Experimental Seismic Evaluation of Ceiling-Piping-Partition Nonstructural Systems
StatisticsView Usage Statistics
The seismic performance of nonstructural components plays a significant role during and after an earthquake. Damage to these systems can leave buildings inoperable, causing economic losses and extensive downtime. Therefore, it is necessary to better understand the response of these systems in order to enhance the seismic resilience of buildings. A series of full-scale system-level experiments conducted at the University of Nevada, Reno Network for Earthquake Engineering Simulation site aimed to investigate the seismic performance of integrated ceiling-piping-partition systems. A full-scale, two-story, two-by-one bay steel braced-frame test-bed structure that spanned over three biaxial shake tables was used to house the nonstructural systems. The test-bed structure was subjected to over 50 generated ground motions in a series of eight tests. The test-bed structure could be constructed into two configurations, one to produce large floor accelerations and the other to produce large inter-story drifts, affecting both acceleration and drift sensitive nonstructural systems. The responses and behaviors of ceiling-piping-partition systems were critically assessed through several design variables, configurations, and materials.
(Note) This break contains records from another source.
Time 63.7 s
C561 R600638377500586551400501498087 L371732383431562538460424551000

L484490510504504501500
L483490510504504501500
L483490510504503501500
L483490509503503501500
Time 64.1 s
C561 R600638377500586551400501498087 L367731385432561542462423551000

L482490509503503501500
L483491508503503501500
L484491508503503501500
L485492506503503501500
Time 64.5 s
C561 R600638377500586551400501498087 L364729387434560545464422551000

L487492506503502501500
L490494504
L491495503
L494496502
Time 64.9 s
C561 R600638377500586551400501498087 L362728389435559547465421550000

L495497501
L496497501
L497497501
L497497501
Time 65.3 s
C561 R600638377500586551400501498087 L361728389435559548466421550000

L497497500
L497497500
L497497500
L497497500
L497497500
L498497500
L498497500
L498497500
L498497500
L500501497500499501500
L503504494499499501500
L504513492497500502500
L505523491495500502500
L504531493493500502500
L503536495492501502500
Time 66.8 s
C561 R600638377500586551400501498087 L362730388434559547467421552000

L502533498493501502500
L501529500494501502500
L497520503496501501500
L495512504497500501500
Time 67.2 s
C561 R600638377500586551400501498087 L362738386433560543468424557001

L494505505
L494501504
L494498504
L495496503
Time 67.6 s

The degree of damage observed during testing was used as an evaluation of the performance of nonstructural components.Post processing of experimental data led to results including acceleration amplification factors, seismic fragility analysis, and overall performance of nonstructural systems. Three significant findings from this experiment are as follows: 1) ceiling systems with pop rivet connections have a lower probability of failure compared to seismic clips, 2) pipe joints with 2.0 in. (50.8 mm) diameter pipes have the greatest probability of rotation failure compared to other diameter pipes, and 3) acceleration amplification factors for out-of-plane partition walls are comparable with the recommended amplification suggested by the ASCE 7-10 code for flexible components.